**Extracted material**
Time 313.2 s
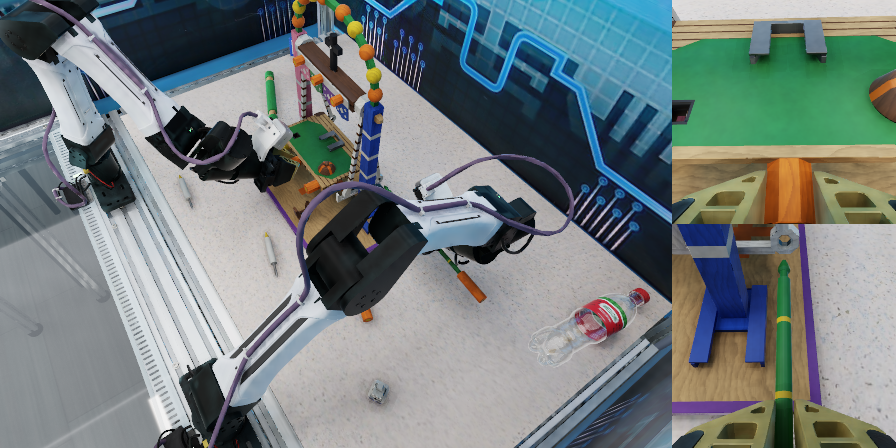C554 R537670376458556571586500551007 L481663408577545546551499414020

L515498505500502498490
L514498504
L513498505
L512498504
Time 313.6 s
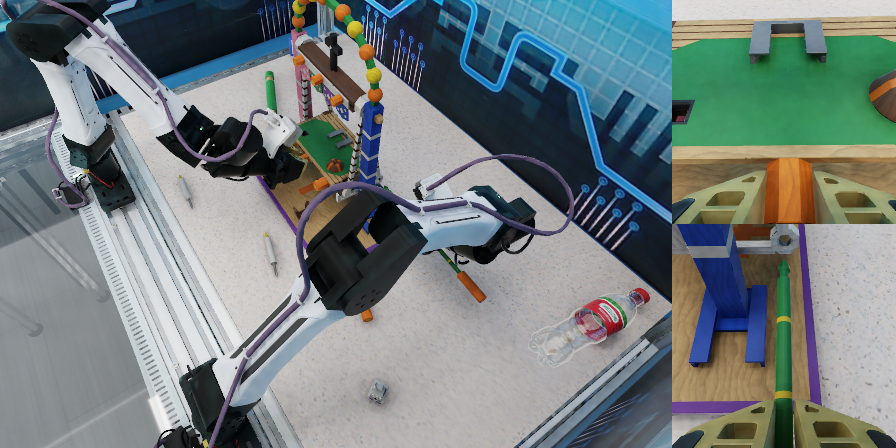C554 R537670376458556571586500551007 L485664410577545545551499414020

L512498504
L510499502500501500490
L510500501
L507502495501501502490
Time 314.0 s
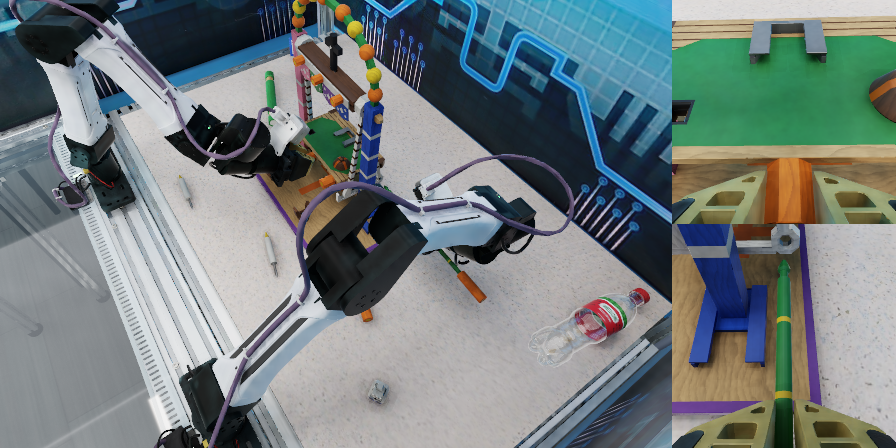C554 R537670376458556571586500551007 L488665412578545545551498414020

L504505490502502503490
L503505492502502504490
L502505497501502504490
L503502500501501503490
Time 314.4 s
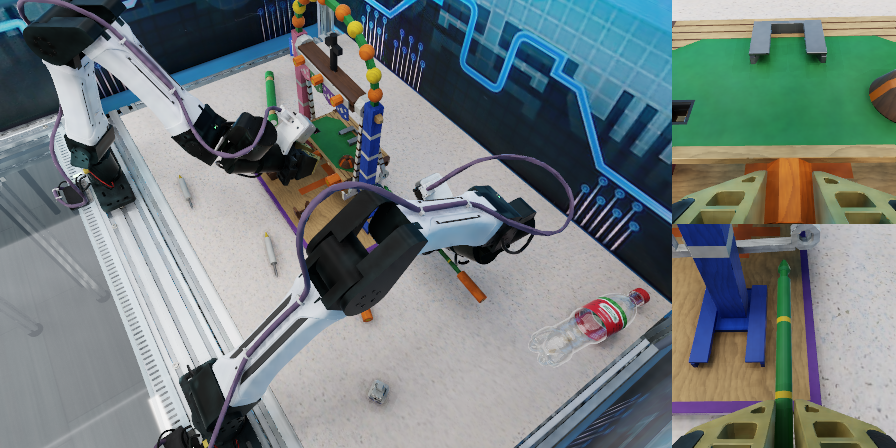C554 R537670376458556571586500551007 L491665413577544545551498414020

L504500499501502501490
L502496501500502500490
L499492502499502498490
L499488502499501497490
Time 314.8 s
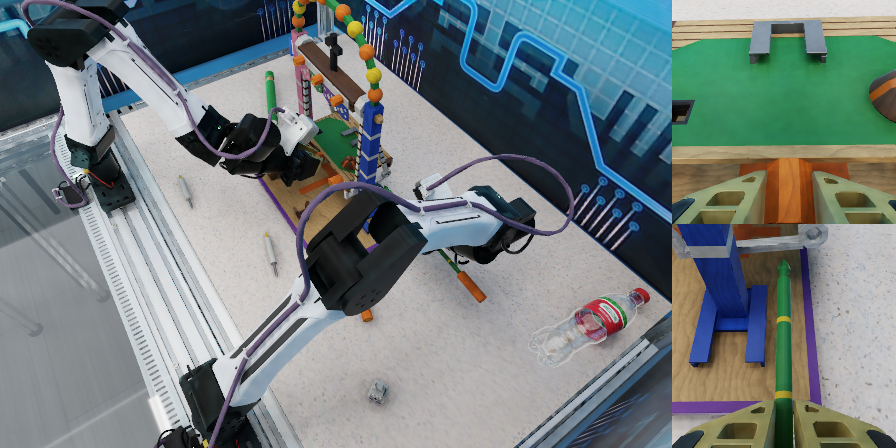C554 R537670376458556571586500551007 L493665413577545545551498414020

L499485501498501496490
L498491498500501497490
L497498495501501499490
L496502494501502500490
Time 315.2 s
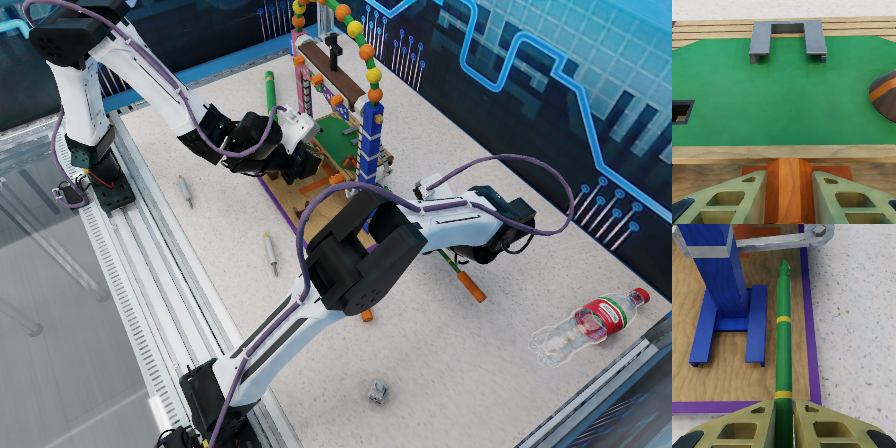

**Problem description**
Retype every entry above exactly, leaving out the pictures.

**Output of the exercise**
Time 313.2 s
C554 R537670376458556571586500551007 L481663408577545546551499414020

L515498505500502498490
L514498504
L513498505
L512498504
Time 313.6 s
C554 R537670376458556571586500551007 L485664410577545545551499414020

L512498504
L510499502500501500490
L510500501
L507502495501501502490
Time 314.0 s
C554 R537670376458556571586500551007 L488665412578545545551498414020

L504505490502502503490
L503505492502502504490
L502505497501502504490
L503502500501501503490
Time 314.4 s
C554 R537670376458556571586500551007 L491665413577544545551498414020

L504500499501502501490
L502496501500502500490
L499492502499502498490
L499488502499501497490
Time 314.8 s
C554 R537670376458556571586500551007 L493665413577545545551498414020

L499485501498501496490
L498491498500501497490
L497498495501501499490
L496502494501502500490
Time 315.2 s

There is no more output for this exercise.